やがて、話を終えて父の部屋から出ると、庭先に面した廊下からは、一寸先も見えぬ闇があった。月明かりさえ遮る分厚い雲が、天を覆っている光景でさえ見えぬ。絢爛なる光を鏤めた夜空は、ただ漆黒に染まっていた。思わず身震いしてしまうほど、冬の空気は冷たく、時折戦ぐ夜気を孕んだ風は、殊更この身を苛めた。私は袂に両腕を入れて、身を縮めながら父の部屋を後にすると、静謐なる稗田の屋敷の長い廊下を、一人歩いて行った。
二.
「幾ら御聡明と云えど、未だ多感な年頃であります上、先日はあのような事件もありましたので、充分にお気を使われますようお願い致します」
そう云われたのが、父から阿求様の世話を任されたあの晩の翌日の事であった。私は対して心の準備をする間もなく、否応なしに阿求様の居られる座敷へ通されると、その襖の前で再三に渡って注意を受けた。その度に私は「へえ」だの「判りました」だの云っていたが、実の所阿求様という人の事を全く知り得ない私には、何だか別世界の如く思われて、この期に及んで何ら危機感を感じる事が出来なかったのである。
「それでは、阿求様の事を宜しくお願い致します。手に余る用件であれば、私共がお受け致しますので、その都度お呼び下さいませ。しつこいかと思われますでしょうが、どうか、充分にお気を使われますようお願い致します」
説明を終えて、廊下を歩いて行く家人の背中を眺めると、私は一人阿求様が居られる座敷の前で、茫然と立ち尽くしてしまった。幾ら阿求様の人格を知らぬと云えど、阿求様の評判は痛いくらいに耳にする。年の項僅か十と余年を数えるばかりの若い娘であれど、その博識なる知識は大海の如く、柔らかき物腰は戦ぐ春風の如く、麗しき御姿は咲き誇る華の如く、と私も聞いた事がある。
斯く御高名な阿求様にお会いするのは初めてであるし、緊張するのも無理はないと、父にも云われていたが、それでも自分が粗相をしてしまうのではないかと思い浮かべただけで、目に見えぬ重圧の影は、今更になって私の背中を絶えず圧し始めた。が、此処まで来た以上は進まねば父に申し訳が立たぬ。私はよしと一人心中で意気込むと、深呼吸をしてから襖の向こうへ呼び掛けた。
「阿求様、失礼しても宜しいでしょうか」
「構いません。どうぞお入りになって下さい」
細い声が襖の向こうから聞こえて来ると、私は襖に手を掛け、静かに開けた。部屋の中には、壁に沿って置かれる書架と、活けられた花が隅の棚に一つ、部屋の中心でぱちぱちと音を立てる囲炉裏の前に小机を置き、その前に阿求様は礼儀正しく独座していた。私は廊下に膝を着き、深々と頭を下げながら、まずは身の周りの世話をする事になった旨を説明しようとした。

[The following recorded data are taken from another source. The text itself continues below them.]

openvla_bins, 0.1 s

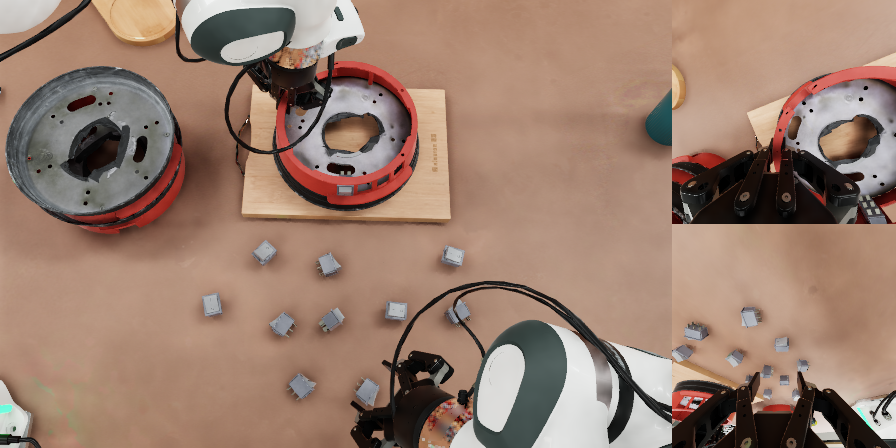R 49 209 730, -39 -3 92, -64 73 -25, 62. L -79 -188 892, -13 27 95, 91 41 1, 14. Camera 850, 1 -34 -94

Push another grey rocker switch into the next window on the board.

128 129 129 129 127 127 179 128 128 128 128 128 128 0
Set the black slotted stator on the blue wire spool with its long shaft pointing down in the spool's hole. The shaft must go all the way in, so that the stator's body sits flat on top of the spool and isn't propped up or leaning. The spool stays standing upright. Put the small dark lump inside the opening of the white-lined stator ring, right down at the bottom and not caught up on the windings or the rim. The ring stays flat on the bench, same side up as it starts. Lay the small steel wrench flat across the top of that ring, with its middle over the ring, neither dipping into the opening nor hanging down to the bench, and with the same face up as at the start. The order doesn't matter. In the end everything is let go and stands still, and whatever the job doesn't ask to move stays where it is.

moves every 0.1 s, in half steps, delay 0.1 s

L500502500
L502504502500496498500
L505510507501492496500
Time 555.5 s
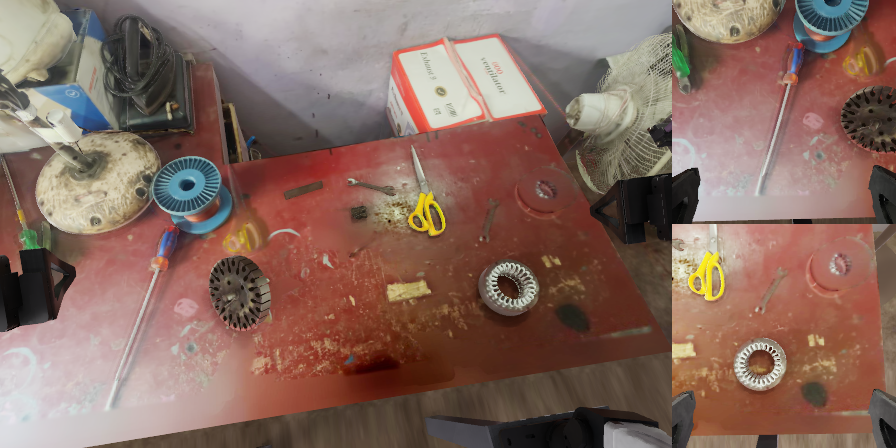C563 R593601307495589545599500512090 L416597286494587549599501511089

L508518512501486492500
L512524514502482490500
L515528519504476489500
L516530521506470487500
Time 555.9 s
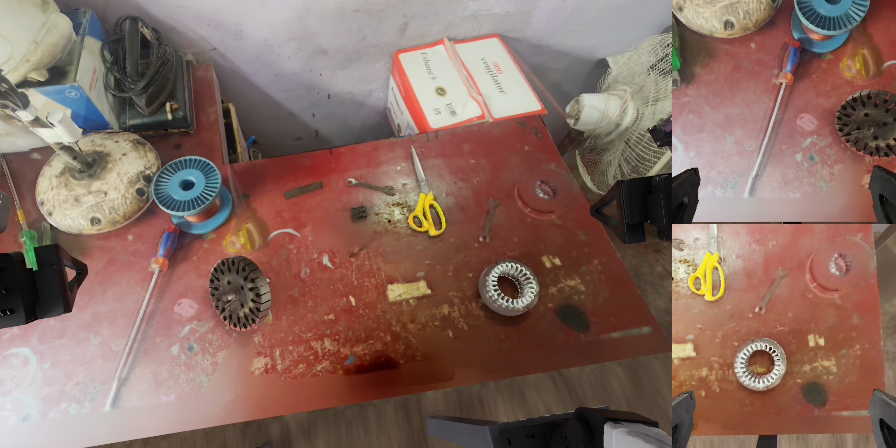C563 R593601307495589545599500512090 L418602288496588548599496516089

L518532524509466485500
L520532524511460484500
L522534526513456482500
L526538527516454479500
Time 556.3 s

「話は聞いています。迷惑を掛ける事もままあるでしょうが、どうか御勘弁下さいね」
射んとして引いた弓の弦は、当てを外されて虚しく戻った。矢は私の足元に落ちるばかりである。先手を打たれた私は、一瞬呆気に取られてしまって、柔らかく微笑みになる阿求様の慈顔に、釘付けとなってしまった。
「如何されました。何処かお身体の具合が好くありませんか?」
「い、いえ、そのような事は決して。用がありましたら、何なりと申し付けて下さいませ」
「はい。そのようにさせて頂きます。改めて、宜しくお願いします」
「こちらこそ、私などでさぞ不服かと存じますが、どうぞ宜しくお願い致します」
「そんな事はありません。貴方の話は貴方の父方から好くお聞きしています。大変好く出来た息子だと、そのように」
そう云って微笑みになった阿求様は、居住いを正すと畏まる私に向けて深々とお辞儀をすると、再び「宜しくお願いします」と云った。私は何だか父が何時の間にやら阿求様に私の事をお伝えしていた事実や、阿求様が頭を下げているという事態に戸惑ってしまって、情けない事に碌な言葉も返す事が出来ないでいた。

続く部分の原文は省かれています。